If soft delete is unavoidable, use a deleted_at TIMESTAMPTZ nullable column, create a partial index excluding deleted rows for all performance-sensitive queries, and use Row-Level Security to exclude soft-deleted rows by default.

JSONB Usage Policy

JSONB is approved for:

  • Truly variable-structure metadata where the schema cannot be known at design time.
  • Event payloads stored as-is for auditability.
  • Configuration objects with deeply nested, rarely queried structure.

JSONB is not approved for:

  • Fields that are queried or filtered on — define proper columns with indexes instead.
  • Relationships that should be normalised into foreign keys.
  • Storing lists that will later need to be queried individually.

Analytical Modeling (Snowflake / BigQuery)

Analytical schemas use a star schema design. Unlike operational schemas, denormalisation is intentional and expected.

Star Schema

                        ┌──────────────────┐
                        │   fact_orders     │
                        │                  │
                        │  order_id (SK)   │
                        │  customer_key ──────► dim_customer
                        │  product_key  ──────► dim_product
                        │  date_key     ──────► dim_date
                        │  channel_key  ──────► dim_channel
                        │                  │
                        │  revenue         │  (measures)
                        │  quantity        │
                        │  discount_amount │
                        └──────────────────┘
  • Fact tables contain measurable events (order placed, page viewed, payment processed).

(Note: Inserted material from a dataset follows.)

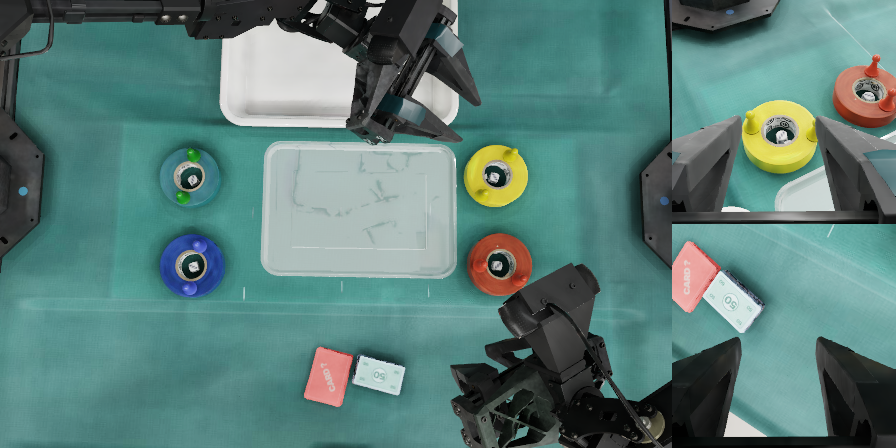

They are narrow on non-key columns and very wide on rows.
  • Dimension tables contain descriptive attributes about the entities in the fact table. They are wide on columns (denormalised) and narrow on rows.
  • Surrogate keys in the analytical layer are integers (not UUIDs) for join performance.
  • The original operational UUID is preserved as a source_id column in every dimension for lineage traceability.

Naming in the Analytical Layer

Object Convention Example
Fact table fact_<event> fact_orders, fact_page_views
Dimension table dim_<entity> dim_customer, dim_product
Staging table stg_<source>_<entity> stg_postgres_orders
Mart / aggregate mart_<domain>_<description> mart_revenue_by_month

PII and Sensitive Data in Models

Data Classification at the Column Level

Every table containing personal or sensitive data must declare the classification of each column in its schema documentation (Confluence / data catalogue).

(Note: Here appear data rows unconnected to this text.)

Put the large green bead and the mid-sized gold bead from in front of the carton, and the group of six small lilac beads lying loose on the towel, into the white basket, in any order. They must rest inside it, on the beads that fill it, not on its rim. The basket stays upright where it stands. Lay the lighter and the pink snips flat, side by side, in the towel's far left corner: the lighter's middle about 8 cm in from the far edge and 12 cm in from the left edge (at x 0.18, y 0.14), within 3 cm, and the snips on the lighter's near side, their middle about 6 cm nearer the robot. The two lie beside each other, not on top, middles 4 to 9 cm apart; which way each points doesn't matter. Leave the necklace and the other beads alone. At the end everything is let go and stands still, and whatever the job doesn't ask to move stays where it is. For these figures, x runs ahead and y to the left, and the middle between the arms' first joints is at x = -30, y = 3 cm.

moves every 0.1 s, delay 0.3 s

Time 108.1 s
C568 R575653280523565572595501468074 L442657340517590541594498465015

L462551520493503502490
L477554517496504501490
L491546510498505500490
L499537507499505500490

Column Type Classification Required Controls
Email address Sensitive Encrypted at rest, excluded from logs
Full name Sensitive Encrypted at rest
Payment card data Restricted Must not be stored — use payment processor tokenisation
IP address Sensitive (PII under GDPR) Anonymised before ingestion into analytical plane
User ID (non-personal) Internal No additional controls beyond standard access control
Hashed password Restricted bcrypt/Argon2 only; never reversible
Free-text fields Sensitive (may contain PII) Reviewed for accidental PII; not sent to third parties

Anonymisation in the Analytical Pipeline

PII that flows from operational databases into the analytical plane must be anonymised or pseudonymised at the transformation layer. Raw PII must never land in the analytical store in a form that could be queried directly by BI users.

Approved anonymisation techniques:

  • Pseudonymisation: Replace the real identifier with a consistent, reversible token (keyed HMAC). Allows linking across datasets without exposing the raw value. Key is held in the secrets manager.
  • Generalisation: Replace precise values with ranges (exact age → age bracket, precise location → region/country).
  • Suppression: Remove the field entirely where it is not needed for the analytical purpose.
  • Noise addition (for aggregates): Add statistical noise to small-count aggregates to prevent re-identification.